Indices will need periodic re-indexing.
Specific columns in tables may need custom statistics targets.
TXID wraparound, though this isn’t so much maintenance as it is a waking nightmare that you have to monitor for.
Don’t get me wrong, I quite like Postgres. However, IME from having ran large-ish (10s of TB) clusters of both, MySQL tends to Just Work.
KronisLV 5 hours ago |
Golang is great but depending on the job market in a given country, might be a little bit esoteric.
If you were aiming for one of the more popular options that still scale pretty well, you might pair either PosgreSQL/MariaDB/MySQL with one of the JVM languages (e.g. Java) or one of the CLR languages (e.g. C#). Both runtimes and their languages are okay and have pretty big ecosystems.
Then again, Node or even PHP might be enough for most apps, maybe even Python or Ruby with a bit of vertical (and simple horizontal) scaling down the line.
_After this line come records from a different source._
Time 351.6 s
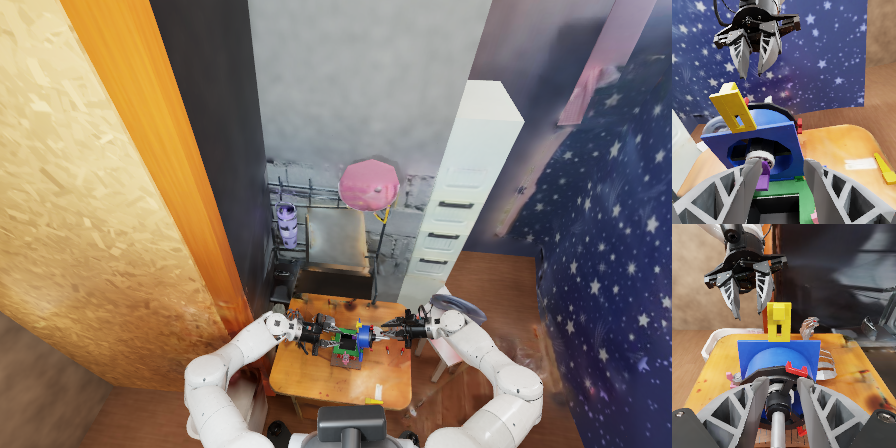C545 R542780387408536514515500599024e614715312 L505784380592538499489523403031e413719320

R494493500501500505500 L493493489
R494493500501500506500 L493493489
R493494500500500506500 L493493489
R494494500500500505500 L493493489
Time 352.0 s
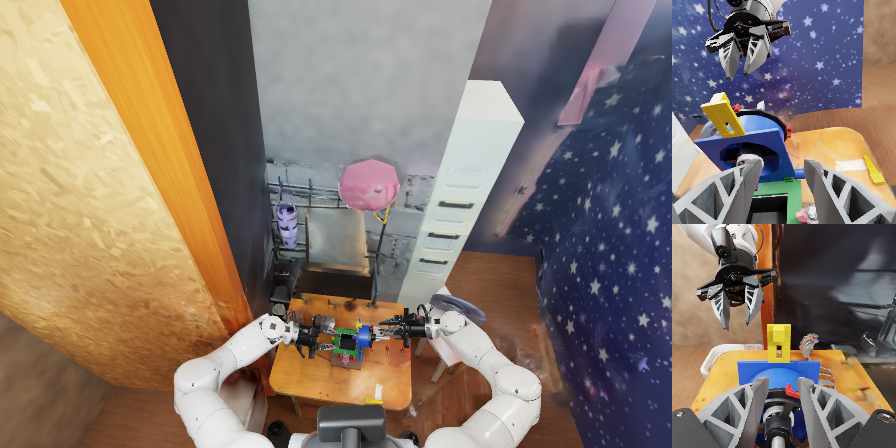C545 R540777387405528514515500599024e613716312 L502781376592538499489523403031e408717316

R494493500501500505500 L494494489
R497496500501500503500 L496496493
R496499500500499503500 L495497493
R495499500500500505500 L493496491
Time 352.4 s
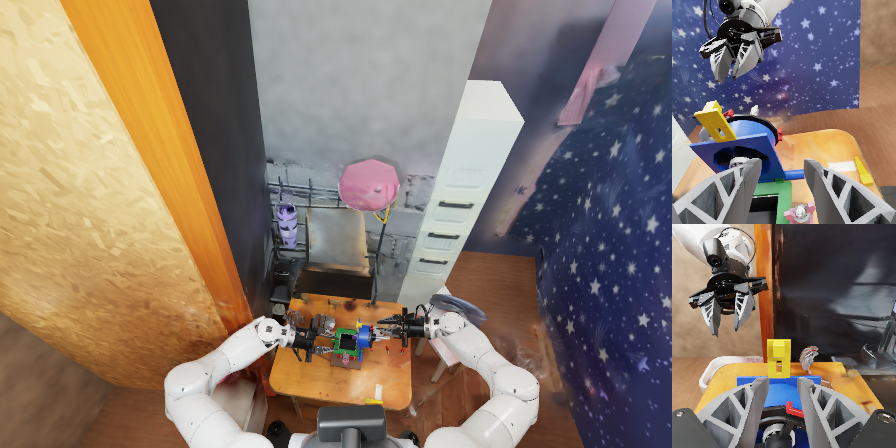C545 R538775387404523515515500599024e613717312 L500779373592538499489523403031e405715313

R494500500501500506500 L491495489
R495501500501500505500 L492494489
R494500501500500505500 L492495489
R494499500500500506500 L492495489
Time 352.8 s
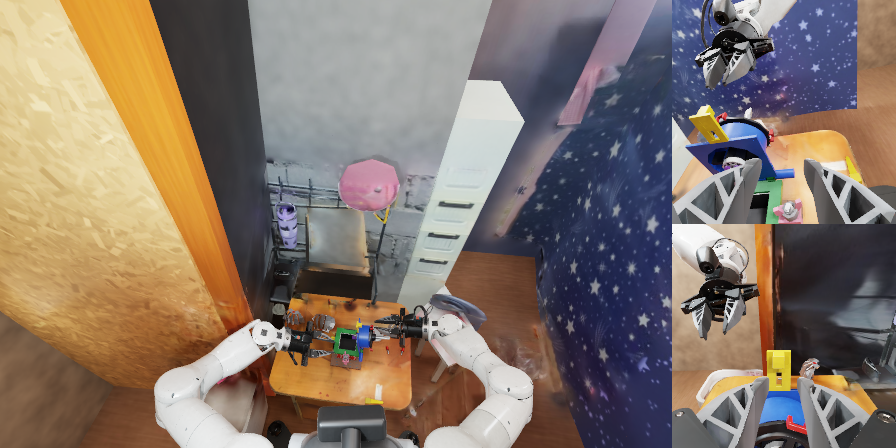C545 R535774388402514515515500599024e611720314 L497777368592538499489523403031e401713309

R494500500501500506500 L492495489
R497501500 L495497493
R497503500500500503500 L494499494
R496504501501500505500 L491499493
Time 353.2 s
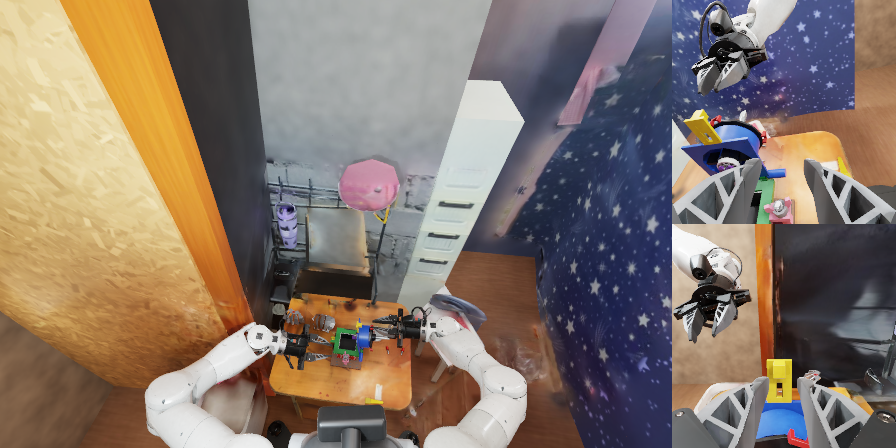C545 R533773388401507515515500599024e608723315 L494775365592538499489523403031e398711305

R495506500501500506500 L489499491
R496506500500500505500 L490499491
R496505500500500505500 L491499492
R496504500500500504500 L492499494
Just be prepared for that monolith to grow into an eldritch nightmare of dependencies somewhere between 5 to 15 years later. Currently working on such a Java system, it makes the laptop thermal throttle regularly.
cedws 16 hours ago |
But then how are AWS going to empty your pockets?
PittleyDunkin 15 hours ago |
You're discussing two different design patterns as if they're exclusive—tight code coupling (monolith) and independent scaling (microservices). The idea you have to choose is a false dichotomy.
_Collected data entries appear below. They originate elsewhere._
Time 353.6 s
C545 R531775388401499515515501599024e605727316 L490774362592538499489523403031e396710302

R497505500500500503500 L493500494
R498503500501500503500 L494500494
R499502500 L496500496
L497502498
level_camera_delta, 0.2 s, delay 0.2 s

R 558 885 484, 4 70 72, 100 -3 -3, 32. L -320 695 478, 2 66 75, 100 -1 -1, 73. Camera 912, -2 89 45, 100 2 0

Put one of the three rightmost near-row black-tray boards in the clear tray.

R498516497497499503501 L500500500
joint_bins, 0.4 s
patmorgan23 11 hours ago |
I thought the main benefit of micro services is they make the deployment unit smaller, so you can have more teams doing independent deployments, rather than everyone having to wait for the next version of the monolith to go out
andrewstuart 6 hours ago |
Yes this is trading dev complexity for operations complexity.
cainxinth 15 hours ago |
The “this meeting should have been an email” of software dev.
NBJack 14 hours ago |
This feels a bit naive. I won't advocate for microservices at all times, but there are additional considerations and caveats
Sending multiple requests at once is possible through batching if you want to avoid HTTP overhead. This depends on your threading model, but you can make this semi transparent in the client interface if you wish. Alternatively, use a protocol that supports multiplexing of requests on the same connection.
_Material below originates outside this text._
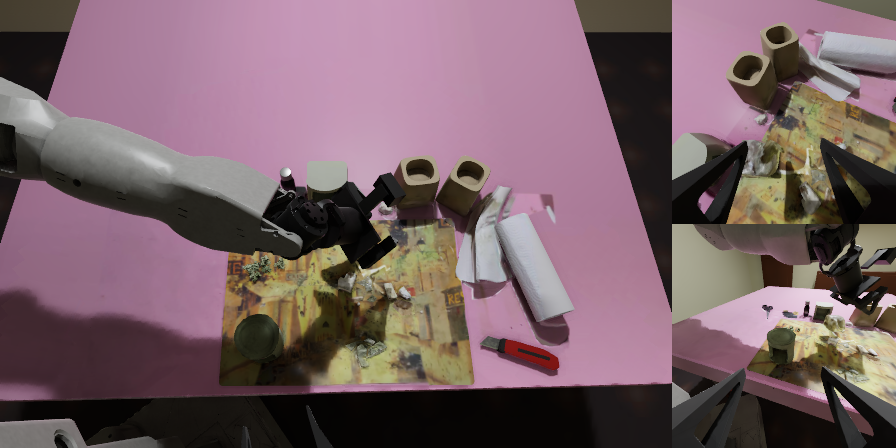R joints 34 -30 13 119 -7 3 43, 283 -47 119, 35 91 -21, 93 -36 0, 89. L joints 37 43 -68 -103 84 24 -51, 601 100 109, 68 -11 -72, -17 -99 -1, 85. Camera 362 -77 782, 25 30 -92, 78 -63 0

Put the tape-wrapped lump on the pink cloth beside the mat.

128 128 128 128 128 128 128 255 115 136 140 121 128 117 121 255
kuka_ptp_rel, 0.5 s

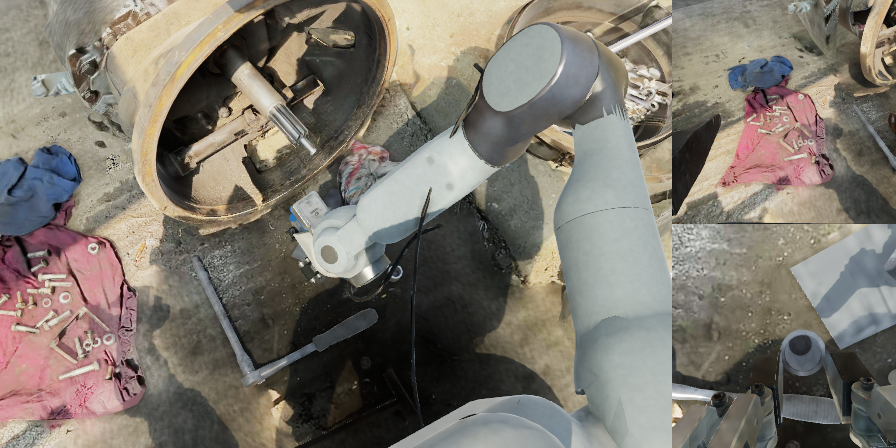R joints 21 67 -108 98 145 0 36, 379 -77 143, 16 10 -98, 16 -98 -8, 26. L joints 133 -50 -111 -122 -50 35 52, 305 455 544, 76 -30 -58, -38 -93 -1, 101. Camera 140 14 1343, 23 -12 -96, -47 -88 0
Libraries don't work well if your services go past two layers. After this, you start nesting things (library in library), and ownership of an update becomes much more "fun", especially in an emergency situation.
Updates in general with libraries can be easier or harder depending on your deployment model. On one hand, with libraries any tests in your pipeline are going to be more deterministic; you arent as likely to be surprised by behavior in production. On the other, if you have a lengthy deployment process for services and need to plan windows carefully, having a separate underlying service can decouple the process and let you focus on localized changes.
YMMV.